Now gather statistics again – and the optimizer will take the relation into consideration. By the way: The same can be achieved during stats gathering using method_opt => 'FOR COLUMNS (hotel_id, room_category)'.

Expression stats

Free text name columns on a web interface – and the user has LOCKED THE CAPS KEY from time to time? 'Smith' == 'SMITH' == 'smith'? For the optimizer, the three expressions are each unique, and it would gather the statistics accordingly. Hot should it know better? Of course if the DBA tells it:

dbms_stats.create_extended_stats(
  'ownname'  => 'SCOTT',
  'tabname'  => 'EMP',
  'extension => 'LOWER(ENAME)'
);

Drop extended statistics

Did they mess up? Things got worse instead of better? Of course there is a way to get rid of them again. But to do so, the DBA first needs to know which are defined:

SELECT * FROM dba_stat_extensions;

The obvious columns to look at are, of course, owner, table_name, and extension – corresponding to the parameters passed to the create command above. There are some more columns available as well, for the advanced DBA …

Now to drop the unwanted extension: Same syntax as with their creation, just call a different procedure, called dbms_stats.drop_extended_stats.

Gather only stale stats

I fully agree: It makes absolutely no sense to gather stats on unchanged objects again and again (except keeping CPU and disks busy). Ever heard of something like "stale statistics"? Those are the once requiring a refresh. How does the optimizer know? It doesn't – except you placed the objects on monitoring: ALTER <TABLE|INDEX> … MONITORING;.

Now, for a last time full statistics must be gathered (as the object was not monitored in the past). Afterwards, the options parameter can be set to either GATHER STALE or GATHER AUTO – and statistics will be considered stale and thus be recollected only for objects having changed more than 10%.

DBMS_STATS.AUTO_SAMPLE_SIZE

As every DBA should know, statistics can either be CALCULATEd (which is rather time and ressource consuming – and completely unpracticable on many larger databases) or ESTIMATEd. The latter uses a (hopefully representable) sample size to "simulate" a calculation. That's like with elections: Having a good sample, it can be pretty precise even if only a few percent of the voters have been counted. The question just is: What is a good sample size? Chose it too large, and it takes too long. Have it too small, and you can not rely on the results.

To ease the answer for the DBA, Oracle 9i introduced dbms_stats.auto_sample_size to be passed to the estimate_percent parameter of the gather-procedures – promising to find the "best suiting" value for the given object, which also automatically adjusts with its changes.

That did not work out well in some cases before Oracle 11g – but meanwhile they improved to be more reliable. And even faster. More accurate.

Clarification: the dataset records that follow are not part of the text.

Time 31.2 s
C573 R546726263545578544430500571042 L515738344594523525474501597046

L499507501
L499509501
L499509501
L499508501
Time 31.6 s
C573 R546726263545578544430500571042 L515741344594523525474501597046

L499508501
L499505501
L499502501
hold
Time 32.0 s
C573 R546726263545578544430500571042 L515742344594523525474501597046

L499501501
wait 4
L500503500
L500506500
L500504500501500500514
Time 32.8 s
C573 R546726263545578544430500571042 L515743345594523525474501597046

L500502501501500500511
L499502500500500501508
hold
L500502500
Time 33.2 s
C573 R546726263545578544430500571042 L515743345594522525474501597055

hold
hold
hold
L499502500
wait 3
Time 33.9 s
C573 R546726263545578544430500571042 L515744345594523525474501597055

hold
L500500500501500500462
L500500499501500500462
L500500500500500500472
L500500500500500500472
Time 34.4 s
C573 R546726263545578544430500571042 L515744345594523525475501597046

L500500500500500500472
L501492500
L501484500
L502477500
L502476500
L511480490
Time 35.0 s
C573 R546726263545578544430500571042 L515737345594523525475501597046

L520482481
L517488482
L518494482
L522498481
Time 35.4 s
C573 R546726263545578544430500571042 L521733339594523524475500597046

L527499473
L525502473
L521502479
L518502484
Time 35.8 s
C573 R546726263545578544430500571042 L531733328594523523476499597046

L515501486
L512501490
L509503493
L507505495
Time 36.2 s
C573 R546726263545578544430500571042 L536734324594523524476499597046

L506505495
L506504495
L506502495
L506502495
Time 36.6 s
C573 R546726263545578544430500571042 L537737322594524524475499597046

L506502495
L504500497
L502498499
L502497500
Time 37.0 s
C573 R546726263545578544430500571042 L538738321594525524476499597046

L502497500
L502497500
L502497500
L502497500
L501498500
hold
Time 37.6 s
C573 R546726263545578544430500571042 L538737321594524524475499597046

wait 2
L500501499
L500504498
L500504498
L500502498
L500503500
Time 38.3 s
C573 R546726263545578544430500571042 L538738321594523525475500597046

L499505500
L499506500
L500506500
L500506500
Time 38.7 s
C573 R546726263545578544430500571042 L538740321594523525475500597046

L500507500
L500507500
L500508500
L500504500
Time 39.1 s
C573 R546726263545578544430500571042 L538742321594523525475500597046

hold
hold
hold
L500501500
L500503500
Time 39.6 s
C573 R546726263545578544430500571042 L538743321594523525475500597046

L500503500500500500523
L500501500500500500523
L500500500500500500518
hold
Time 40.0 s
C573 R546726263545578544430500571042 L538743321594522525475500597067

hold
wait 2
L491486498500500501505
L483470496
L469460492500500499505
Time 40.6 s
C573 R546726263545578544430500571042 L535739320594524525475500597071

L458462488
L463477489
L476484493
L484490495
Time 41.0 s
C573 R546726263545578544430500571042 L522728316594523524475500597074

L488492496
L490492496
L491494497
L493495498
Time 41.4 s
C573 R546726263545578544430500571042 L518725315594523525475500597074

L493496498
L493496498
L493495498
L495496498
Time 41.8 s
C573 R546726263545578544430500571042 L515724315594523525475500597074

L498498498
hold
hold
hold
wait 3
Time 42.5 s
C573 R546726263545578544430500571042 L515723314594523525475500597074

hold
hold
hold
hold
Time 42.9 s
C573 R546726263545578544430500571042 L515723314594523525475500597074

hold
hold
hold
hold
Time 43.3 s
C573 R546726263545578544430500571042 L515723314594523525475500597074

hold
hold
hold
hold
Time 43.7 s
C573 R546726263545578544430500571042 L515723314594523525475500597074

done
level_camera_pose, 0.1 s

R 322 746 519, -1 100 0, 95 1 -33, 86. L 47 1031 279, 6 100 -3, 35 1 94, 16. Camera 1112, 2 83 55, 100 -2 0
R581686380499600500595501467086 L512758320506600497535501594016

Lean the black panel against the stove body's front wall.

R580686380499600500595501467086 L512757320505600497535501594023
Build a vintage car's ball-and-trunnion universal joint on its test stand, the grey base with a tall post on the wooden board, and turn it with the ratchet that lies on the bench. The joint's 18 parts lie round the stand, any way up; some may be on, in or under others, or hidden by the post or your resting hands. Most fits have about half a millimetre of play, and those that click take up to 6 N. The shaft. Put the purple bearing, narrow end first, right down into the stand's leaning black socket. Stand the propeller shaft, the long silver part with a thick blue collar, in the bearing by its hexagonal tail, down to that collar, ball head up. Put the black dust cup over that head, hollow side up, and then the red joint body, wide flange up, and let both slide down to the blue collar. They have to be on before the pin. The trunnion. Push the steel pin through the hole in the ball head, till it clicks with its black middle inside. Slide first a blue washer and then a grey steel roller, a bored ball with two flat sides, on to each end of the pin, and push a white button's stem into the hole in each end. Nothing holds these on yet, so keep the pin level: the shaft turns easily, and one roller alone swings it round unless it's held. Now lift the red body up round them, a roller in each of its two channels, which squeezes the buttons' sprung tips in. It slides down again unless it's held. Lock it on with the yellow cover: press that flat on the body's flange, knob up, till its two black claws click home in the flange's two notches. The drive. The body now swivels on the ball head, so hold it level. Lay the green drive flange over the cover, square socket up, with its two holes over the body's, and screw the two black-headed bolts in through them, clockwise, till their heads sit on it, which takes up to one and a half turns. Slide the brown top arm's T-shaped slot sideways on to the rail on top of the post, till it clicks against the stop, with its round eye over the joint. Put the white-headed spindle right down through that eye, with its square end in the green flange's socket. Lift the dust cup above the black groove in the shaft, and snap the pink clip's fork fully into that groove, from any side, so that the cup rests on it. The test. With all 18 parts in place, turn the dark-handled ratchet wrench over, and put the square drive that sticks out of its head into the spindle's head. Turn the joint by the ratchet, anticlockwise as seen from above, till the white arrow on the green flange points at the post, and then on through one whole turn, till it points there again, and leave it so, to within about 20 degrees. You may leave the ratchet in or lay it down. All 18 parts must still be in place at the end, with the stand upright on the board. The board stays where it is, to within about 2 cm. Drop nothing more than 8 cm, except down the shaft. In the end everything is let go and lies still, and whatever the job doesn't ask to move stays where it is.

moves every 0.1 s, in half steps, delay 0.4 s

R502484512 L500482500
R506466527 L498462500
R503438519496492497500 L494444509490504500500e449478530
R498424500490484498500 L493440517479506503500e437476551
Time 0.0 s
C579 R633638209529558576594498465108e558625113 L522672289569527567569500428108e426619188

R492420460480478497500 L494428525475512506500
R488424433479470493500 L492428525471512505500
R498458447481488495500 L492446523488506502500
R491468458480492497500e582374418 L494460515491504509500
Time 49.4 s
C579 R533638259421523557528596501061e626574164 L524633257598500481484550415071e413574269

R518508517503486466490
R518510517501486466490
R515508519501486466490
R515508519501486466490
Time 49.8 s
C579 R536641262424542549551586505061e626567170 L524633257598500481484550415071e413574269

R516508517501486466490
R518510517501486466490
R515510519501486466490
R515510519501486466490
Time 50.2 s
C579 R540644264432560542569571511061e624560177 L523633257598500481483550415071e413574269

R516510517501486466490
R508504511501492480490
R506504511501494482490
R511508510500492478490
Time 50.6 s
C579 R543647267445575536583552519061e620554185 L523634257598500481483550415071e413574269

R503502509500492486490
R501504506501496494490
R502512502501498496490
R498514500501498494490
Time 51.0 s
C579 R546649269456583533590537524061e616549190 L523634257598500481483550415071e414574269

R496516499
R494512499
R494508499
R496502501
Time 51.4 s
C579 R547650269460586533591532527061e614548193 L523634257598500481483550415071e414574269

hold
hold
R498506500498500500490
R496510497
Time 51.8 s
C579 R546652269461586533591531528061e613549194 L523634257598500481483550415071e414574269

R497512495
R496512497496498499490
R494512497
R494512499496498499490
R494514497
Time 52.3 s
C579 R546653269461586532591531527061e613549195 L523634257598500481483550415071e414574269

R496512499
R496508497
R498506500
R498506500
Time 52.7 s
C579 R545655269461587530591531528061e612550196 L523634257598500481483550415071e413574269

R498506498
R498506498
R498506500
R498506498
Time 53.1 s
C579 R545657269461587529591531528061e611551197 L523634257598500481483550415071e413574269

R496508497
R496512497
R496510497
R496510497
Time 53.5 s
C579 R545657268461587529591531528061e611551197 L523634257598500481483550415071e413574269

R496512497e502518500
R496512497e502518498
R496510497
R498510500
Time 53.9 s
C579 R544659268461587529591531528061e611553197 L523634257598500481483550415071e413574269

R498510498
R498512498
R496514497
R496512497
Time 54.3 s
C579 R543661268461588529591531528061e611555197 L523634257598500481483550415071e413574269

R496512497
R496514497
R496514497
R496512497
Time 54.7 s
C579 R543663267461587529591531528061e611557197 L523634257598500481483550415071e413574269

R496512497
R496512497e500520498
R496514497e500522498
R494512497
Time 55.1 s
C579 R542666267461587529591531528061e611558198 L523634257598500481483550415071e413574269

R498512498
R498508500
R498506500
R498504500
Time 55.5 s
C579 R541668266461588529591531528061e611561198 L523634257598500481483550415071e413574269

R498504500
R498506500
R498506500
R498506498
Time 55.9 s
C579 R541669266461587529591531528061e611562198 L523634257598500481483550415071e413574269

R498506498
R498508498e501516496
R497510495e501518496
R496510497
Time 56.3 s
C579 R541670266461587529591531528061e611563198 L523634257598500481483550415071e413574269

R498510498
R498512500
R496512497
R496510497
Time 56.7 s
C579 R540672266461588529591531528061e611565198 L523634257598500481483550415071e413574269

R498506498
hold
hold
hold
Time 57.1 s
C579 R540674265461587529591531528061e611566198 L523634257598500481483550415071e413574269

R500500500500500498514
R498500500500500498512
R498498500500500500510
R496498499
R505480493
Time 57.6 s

And, finally, "deterministic" – whatever that is meant to say, as it somehow implicates that before two gather-runs on the same object would result in different stats …

Parallelism: DBMS_STATS.AUTO_DEGREE

Similarly to above mentioned [AUTO_SAMPLE_SIZE, Oracle 11g introduced dbms_stats.auto_degree to determine the best parallel statistics gathering. This can be passed to the dbms_stats.gather_*_stats() procedures degree parameter.

What benefit do the different `method_opts` bring?

There are quite some available. I won't list them all here, and the experiences mentioned on this page are gathered from other DBAs on the web. But at least for the junior DBA, the following indications may prove helpful.

For what objects to gather statistics?

FOR ALL INDEXED COLUMNS
- only gather statistics on indexed columns, ignoring all other
- not generally recommended – but might be useful in special cases
FOR COLUMNS (xx,yy)
- Something very useful also called "extended stats" and explained above
FOR ALL COLUMNS
- consider ALL columns, not just indexed ones
- this is what is used in most cases

How much statistics to gather?

This is where opions differ – a lot: The parameter SIZE which can be passed to above options. Let's walk them slowly upwards:

SIZE 1
- gather minimal statistics (1 bucked; max would be 254)
- does not create histograms
- this was the default with Oracle 9i
SIZE AUTO
- let the optimizer chose the "best size" automatically
- let the optimizer decide which columns are "important", and create histograms on those automatically
- based on workload
- sometimes "suboptimal"
- default with Oracle 10g
SIZE REPEAT
- only re-analyze indexes with existing histograms
- intention: SKEW in larger intervals, then REPEAT in shorter intervals between SKEWs
SIZE SKEWONLY
- examines value distribution for every column of every index, creating histograms where "useful"
- very time intensive
- creates "tons" of data (histograms)

The best strategy can not be given "in general" – but very much depends on the data model. The DBA should also keep in mind where all these statistics are stored: in the data dictionary, which is located in the SYSAUX tablespace. So the more detailed the statistics get, the more this will blow up the SYSAUX tablespace. Also questionable is the performance gain with huge statistics: the full-table-scan may be ommitted on a data table on the cost of a full-table-scan in the data dictionary …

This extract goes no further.